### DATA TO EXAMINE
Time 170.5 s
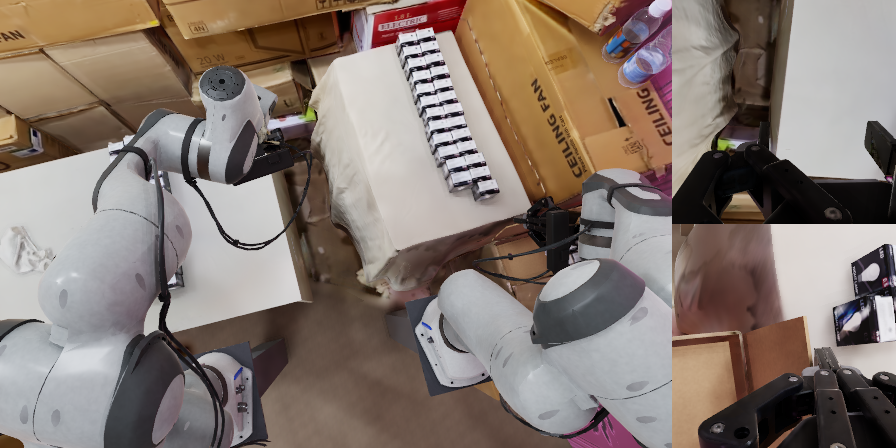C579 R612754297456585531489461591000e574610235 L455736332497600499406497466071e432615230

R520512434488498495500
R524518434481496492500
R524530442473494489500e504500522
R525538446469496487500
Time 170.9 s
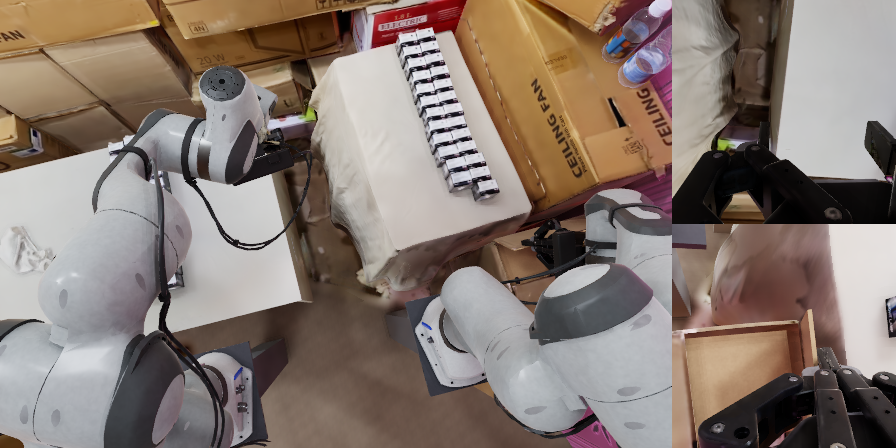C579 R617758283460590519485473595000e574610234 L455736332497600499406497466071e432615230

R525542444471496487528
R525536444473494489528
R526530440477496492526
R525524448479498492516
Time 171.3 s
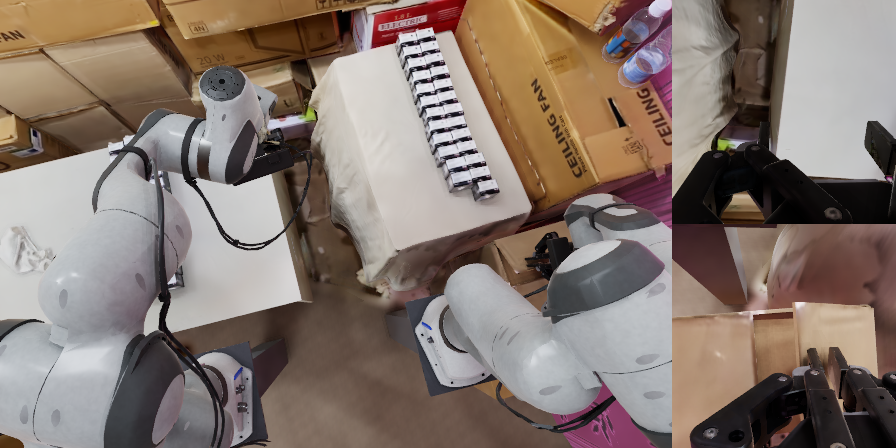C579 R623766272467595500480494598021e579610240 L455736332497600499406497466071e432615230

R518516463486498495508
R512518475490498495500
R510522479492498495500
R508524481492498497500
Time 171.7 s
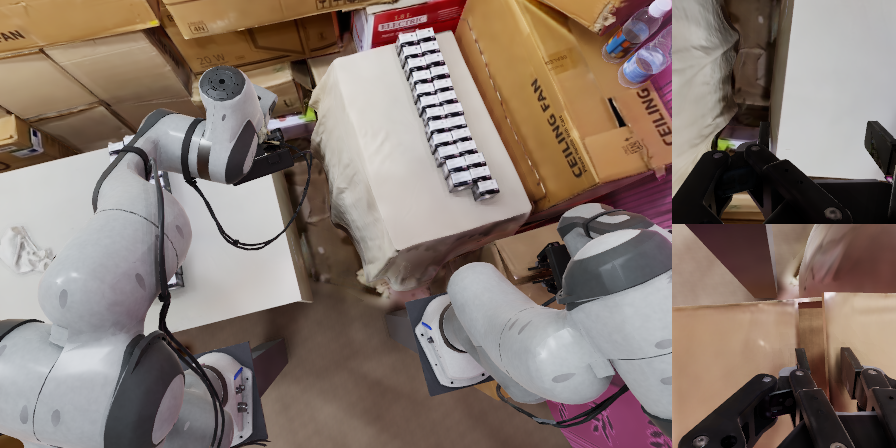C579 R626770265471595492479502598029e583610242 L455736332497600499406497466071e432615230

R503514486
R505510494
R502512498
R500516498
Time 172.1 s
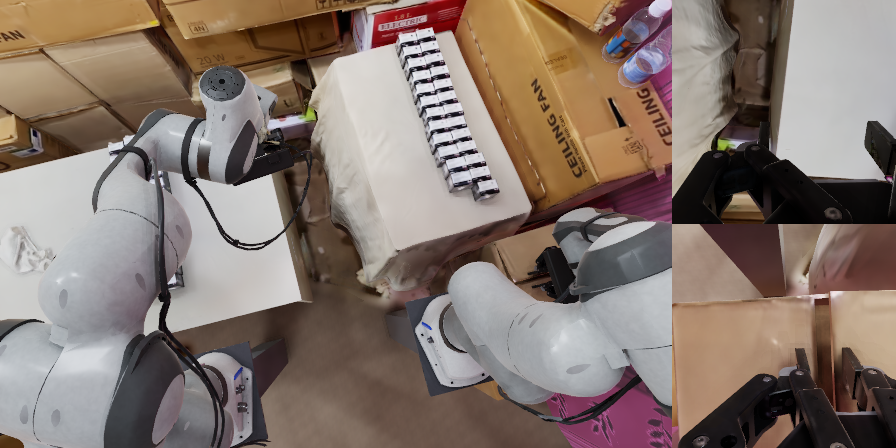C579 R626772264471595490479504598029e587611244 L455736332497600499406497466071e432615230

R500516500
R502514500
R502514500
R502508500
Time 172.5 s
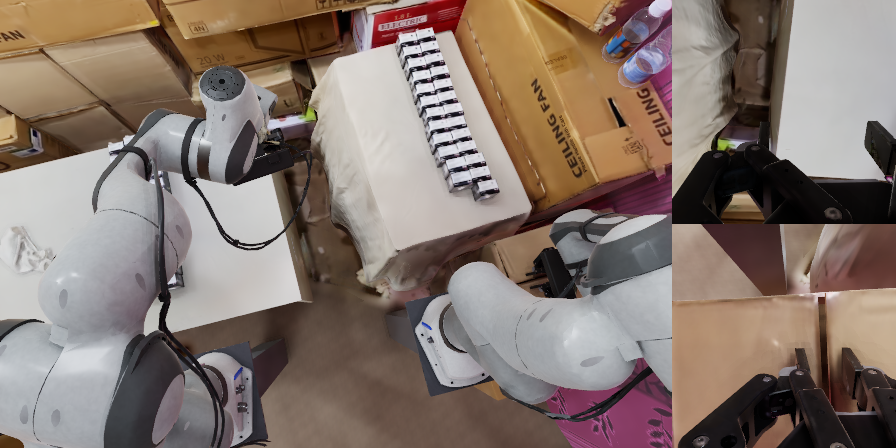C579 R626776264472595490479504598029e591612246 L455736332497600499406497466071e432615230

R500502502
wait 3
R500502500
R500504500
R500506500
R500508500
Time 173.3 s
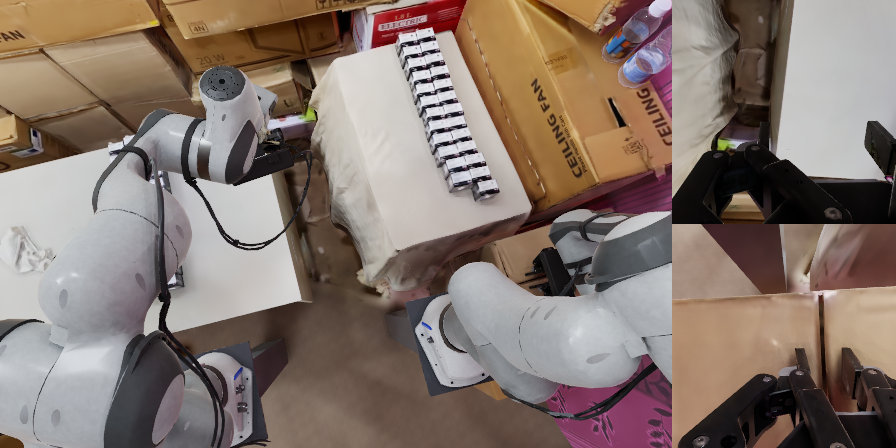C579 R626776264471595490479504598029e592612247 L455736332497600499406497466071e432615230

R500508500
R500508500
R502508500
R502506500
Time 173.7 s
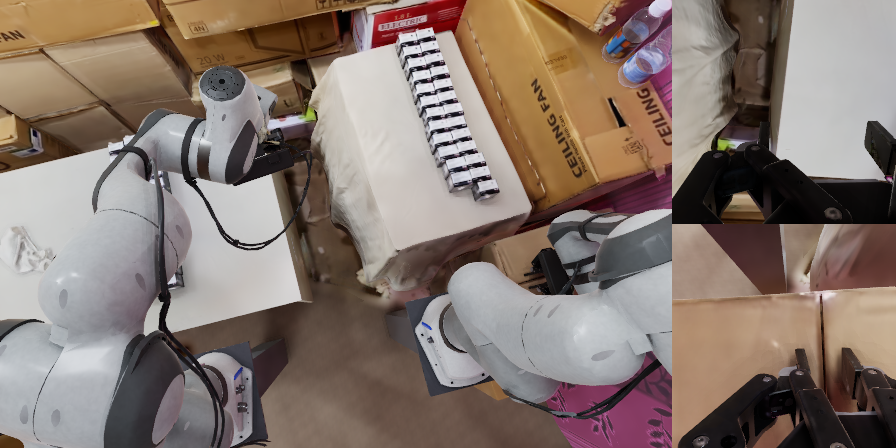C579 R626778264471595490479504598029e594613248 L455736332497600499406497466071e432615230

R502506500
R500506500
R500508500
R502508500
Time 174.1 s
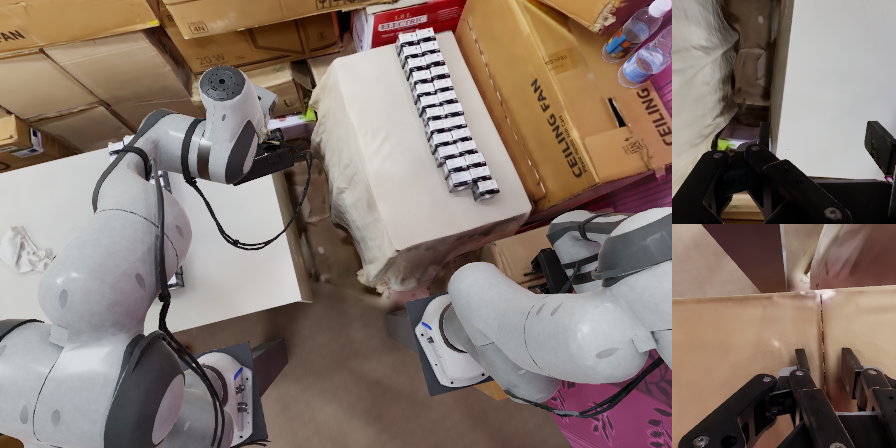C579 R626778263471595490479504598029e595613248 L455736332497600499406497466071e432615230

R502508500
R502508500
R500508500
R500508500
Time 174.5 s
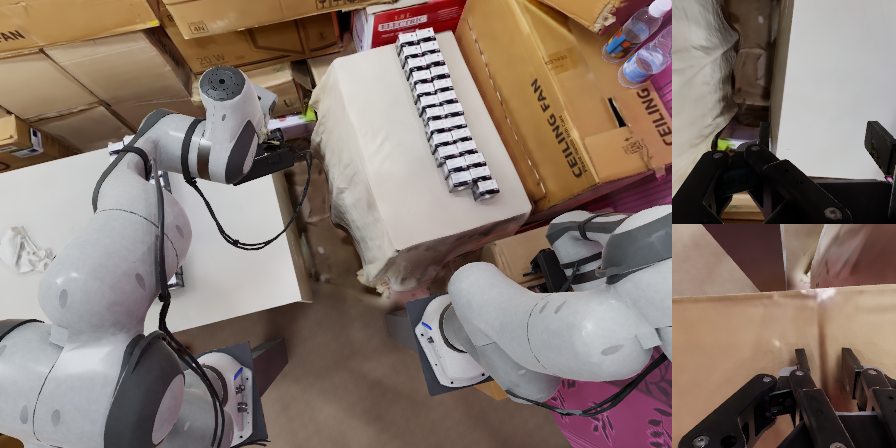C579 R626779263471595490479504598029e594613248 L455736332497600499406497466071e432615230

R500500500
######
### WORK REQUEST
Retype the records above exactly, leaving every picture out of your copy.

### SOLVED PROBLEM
Time 170.5 s
C579 R612754297456585531489461591000e574610235 L455736332497600499406497466071e432615230

R520512434488498495500
R524518434481496492500
R524530442473494489500e504500522
R525538446469496487500
Time 170.9 s
C579 R617758283460590519485473595000e574610234 L455736332497600499406497466071e432615230

R525542444471496487528
R525536444473494489528
R526530440477496492526
R525524448479498492516
Time 171.3 s
C579 R623766272467595500480494598021e579610240 L455736332497600499406497466071e432615230

R518516463486498495508
R512518475490498495500
R510522479492498495500
R508524481492498497500
Time 171.7 s
C579 R626770265471595492479502598029e583610242 L455736332497600499406497466071e432615230

R503514486
R505510494
R502512498
R500516498
Time 172.1 s
C579 R626772264471595490479504598029e587611244 L455736332497600499406497466071e432615230

R500516500
R502514500
R502514500
R502508500
Time 172.5 s
C579 R626776264472595490479504598029e591612246 L455736332497600499406497466071e432615230

R500502502
wait 3
R500502500
R500504500
R500506500
R500508500
Time 173.3 s
C579 R626776264471595490479504598029e592612247 L455736332497600499406497466071e432615230

R500508500
R500508500
R502508500
R502506500
Time 173.7 s
C579 R626778264471595490479504598029e594613248 L455736332497600499406497466071e432615230

R502506500
R500506500
R500508500
R502508500
Time 174.1 s
C579 R626778263471595490479504598029e595613248 L455736332497600499406497466071e432615230

R502508500
R502508500
R500508500
R500508500
Time 174.5 s
C579 R626779263471595490479504598029e594613248 L455736332497600499406497466071e432615230

R500500500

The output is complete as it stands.